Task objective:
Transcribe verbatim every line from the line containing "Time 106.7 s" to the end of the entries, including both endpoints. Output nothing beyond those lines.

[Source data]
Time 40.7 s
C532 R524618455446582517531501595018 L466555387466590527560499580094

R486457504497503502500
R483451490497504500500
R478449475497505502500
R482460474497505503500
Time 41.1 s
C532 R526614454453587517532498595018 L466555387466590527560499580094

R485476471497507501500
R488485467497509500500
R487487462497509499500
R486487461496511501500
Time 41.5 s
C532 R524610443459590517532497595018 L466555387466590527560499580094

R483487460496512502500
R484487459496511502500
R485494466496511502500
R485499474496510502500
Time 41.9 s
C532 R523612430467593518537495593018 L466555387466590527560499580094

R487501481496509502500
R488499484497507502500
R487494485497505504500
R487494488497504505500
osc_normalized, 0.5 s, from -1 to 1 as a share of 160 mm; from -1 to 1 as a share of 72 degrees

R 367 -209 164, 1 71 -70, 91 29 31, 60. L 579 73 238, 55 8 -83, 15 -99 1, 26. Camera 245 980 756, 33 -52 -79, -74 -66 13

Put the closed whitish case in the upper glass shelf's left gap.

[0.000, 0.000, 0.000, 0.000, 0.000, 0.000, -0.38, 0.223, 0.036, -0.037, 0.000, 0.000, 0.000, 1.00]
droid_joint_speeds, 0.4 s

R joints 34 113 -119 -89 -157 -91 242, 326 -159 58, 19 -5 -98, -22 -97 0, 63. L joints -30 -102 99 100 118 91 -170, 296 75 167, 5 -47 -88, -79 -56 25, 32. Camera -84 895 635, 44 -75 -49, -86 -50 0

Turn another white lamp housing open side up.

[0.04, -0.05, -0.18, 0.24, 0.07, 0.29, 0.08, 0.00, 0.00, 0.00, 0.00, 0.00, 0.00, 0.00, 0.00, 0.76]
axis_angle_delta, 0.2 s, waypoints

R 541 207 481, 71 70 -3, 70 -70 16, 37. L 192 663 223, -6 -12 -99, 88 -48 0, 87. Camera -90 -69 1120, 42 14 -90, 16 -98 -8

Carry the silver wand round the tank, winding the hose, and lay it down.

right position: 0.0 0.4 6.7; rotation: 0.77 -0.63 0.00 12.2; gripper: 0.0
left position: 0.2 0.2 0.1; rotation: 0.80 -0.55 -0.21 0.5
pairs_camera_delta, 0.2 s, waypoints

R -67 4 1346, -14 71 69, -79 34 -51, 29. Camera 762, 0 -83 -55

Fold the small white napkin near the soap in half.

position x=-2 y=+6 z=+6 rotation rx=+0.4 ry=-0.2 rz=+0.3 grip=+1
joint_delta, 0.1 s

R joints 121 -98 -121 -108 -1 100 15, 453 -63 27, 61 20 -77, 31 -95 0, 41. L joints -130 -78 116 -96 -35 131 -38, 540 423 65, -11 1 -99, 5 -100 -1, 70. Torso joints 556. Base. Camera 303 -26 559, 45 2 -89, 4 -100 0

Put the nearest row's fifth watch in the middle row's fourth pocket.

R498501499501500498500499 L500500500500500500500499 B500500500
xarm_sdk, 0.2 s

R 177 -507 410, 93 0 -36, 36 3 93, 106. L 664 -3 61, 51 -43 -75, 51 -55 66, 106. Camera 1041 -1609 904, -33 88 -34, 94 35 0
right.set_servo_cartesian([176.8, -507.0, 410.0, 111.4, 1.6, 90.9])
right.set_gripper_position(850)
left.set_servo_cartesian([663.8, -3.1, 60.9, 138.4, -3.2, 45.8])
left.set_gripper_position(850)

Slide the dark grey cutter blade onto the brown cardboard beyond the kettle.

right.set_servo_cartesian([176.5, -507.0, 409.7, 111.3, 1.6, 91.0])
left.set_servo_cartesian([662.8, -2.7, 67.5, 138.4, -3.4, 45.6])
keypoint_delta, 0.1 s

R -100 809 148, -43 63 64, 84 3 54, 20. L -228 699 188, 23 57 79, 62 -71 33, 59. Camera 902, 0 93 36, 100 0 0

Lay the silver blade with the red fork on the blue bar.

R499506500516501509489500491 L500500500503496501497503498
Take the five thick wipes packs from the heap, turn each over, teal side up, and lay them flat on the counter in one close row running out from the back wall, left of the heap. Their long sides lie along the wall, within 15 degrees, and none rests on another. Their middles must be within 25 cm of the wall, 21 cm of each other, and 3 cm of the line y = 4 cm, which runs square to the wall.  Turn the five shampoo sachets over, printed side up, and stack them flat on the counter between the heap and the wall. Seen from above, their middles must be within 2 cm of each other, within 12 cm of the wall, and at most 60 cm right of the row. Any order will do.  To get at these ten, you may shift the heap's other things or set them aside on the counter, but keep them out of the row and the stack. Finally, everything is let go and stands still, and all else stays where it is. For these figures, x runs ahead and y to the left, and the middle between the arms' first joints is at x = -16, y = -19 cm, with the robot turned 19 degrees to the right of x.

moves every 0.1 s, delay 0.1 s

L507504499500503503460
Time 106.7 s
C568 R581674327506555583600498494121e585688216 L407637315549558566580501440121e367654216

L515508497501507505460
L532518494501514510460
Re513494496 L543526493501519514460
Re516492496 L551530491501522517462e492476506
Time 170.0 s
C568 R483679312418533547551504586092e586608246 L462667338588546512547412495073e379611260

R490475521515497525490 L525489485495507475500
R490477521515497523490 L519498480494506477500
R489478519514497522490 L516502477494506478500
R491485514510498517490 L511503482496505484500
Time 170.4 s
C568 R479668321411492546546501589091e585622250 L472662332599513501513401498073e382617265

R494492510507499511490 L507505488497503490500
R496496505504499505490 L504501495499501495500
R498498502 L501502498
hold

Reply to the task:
Time 106.7 s
C568 R581674327506555583600498494121e585688216 L407637315549558566580501440121e367654216

L515508497501507505460
L532518494501514510460
Re513494496 L543526493501519514460
Re516492496 L551530491501522517462e492476506
Time 170.0 s
C568 R483679312418533547551504586092e586608246 L462667338588546512547412495073e379611260

R490475521515497525490 L525489485495507475500
R490477521515497523490 L519498480494506477500
R489478519514497522490 L516502477494506478500
R491485514510498517490 L511503482496505484500
Time 170.4 s
C568 R479668321411492546546501589091e585622250 L472662332599513501513401498073e382617265

R494492510507499511490 L507505488497503490500
R496496505504499505490 L504501495499501495500
R498498502 L501502498
hold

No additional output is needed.